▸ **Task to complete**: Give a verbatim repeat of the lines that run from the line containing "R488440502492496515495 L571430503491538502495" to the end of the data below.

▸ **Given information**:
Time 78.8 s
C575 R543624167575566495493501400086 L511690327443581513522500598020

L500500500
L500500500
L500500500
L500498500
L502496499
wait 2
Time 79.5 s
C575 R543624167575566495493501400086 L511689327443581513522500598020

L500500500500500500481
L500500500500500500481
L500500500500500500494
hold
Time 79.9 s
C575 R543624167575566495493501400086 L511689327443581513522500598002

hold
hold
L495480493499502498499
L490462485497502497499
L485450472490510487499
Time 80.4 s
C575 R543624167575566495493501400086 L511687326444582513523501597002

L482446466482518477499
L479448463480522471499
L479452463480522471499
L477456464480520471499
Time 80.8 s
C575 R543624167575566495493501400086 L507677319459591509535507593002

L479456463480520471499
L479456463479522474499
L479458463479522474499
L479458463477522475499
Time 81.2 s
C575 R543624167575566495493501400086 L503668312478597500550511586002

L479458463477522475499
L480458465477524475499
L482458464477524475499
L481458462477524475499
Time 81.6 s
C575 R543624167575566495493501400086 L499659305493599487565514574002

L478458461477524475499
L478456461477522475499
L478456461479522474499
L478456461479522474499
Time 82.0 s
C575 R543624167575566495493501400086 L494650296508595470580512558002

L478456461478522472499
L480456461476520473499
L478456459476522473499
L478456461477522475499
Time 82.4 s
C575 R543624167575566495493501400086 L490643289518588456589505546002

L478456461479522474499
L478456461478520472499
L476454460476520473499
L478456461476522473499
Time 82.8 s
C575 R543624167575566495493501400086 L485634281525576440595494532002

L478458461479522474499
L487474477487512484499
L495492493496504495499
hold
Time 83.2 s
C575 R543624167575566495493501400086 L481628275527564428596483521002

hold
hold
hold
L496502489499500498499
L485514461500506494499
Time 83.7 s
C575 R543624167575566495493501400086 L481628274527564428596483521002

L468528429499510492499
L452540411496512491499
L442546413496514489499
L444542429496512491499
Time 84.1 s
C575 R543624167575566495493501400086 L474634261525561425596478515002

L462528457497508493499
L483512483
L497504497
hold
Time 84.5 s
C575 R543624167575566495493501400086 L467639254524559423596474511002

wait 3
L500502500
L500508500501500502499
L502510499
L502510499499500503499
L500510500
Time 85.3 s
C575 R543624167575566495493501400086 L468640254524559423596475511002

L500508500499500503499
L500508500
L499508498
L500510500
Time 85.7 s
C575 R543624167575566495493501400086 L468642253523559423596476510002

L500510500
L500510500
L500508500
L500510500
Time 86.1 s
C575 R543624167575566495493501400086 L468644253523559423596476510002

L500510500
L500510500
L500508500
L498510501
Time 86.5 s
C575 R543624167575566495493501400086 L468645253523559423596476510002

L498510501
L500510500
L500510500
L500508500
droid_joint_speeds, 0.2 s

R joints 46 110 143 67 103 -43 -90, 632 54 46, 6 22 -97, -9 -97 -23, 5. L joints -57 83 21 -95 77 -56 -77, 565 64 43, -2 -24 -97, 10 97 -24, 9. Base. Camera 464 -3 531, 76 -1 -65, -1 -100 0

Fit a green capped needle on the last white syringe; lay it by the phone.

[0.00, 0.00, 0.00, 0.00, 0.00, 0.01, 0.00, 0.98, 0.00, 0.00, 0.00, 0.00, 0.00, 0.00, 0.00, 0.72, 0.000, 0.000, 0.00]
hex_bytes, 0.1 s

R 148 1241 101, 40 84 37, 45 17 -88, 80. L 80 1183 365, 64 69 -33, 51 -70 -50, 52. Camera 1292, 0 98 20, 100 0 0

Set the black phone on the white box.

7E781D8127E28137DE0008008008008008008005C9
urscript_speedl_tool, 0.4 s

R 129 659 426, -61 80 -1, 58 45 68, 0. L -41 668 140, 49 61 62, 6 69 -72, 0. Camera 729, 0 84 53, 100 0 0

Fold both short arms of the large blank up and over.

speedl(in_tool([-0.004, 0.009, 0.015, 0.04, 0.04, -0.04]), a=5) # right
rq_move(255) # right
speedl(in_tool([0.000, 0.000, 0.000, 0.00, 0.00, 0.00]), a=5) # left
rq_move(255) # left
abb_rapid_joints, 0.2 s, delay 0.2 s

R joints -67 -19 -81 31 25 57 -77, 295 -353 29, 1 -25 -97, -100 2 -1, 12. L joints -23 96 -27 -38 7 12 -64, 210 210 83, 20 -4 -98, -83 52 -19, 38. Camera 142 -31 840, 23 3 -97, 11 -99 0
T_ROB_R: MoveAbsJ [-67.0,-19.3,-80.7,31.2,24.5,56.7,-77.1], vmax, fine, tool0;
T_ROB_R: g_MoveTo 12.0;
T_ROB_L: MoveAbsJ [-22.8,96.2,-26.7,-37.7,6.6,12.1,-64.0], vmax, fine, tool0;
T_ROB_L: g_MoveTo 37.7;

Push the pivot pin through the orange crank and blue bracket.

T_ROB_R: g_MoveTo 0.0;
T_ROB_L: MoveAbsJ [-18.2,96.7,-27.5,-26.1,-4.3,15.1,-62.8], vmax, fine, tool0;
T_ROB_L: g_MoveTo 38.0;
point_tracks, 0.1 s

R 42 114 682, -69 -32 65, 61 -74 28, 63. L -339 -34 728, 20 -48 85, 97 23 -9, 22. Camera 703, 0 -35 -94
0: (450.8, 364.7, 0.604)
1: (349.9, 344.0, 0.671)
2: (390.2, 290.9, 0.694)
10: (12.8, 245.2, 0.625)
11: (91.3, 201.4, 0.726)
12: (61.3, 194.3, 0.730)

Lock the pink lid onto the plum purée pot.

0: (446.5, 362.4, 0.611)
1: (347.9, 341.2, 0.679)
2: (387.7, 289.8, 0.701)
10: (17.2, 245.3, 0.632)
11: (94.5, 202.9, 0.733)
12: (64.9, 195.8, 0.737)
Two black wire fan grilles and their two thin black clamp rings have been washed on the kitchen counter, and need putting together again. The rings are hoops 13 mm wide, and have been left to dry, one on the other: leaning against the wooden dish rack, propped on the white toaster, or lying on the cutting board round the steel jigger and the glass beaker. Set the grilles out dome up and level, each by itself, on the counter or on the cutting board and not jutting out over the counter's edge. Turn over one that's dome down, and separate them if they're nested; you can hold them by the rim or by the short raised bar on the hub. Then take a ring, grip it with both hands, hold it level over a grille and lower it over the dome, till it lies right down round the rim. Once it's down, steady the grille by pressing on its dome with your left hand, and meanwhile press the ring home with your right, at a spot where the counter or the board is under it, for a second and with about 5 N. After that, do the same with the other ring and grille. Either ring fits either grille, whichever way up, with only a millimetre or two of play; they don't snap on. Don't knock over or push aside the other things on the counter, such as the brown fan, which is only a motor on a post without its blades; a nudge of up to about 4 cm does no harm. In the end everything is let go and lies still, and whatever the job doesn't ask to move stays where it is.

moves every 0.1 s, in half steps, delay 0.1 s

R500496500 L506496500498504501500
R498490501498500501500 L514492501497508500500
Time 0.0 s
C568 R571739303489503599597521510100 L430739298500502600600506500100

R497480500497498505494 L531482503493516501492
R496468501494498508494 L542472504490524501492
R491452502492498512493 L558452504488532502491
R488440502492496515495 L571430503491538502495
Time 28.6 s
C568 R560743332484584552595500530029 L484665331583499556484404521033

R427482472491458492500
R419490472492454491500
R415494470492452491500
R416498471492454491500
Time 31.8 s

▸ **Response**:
R488440502492496515495 L571430503491538502495
Time 28.6 s
C568 R560743332484584552595500530029 L484665331583499556484404521033

R427482472491458492500
R419490472492454491500
R415494470492452491500
R416498471492454491500
Time 31.8 s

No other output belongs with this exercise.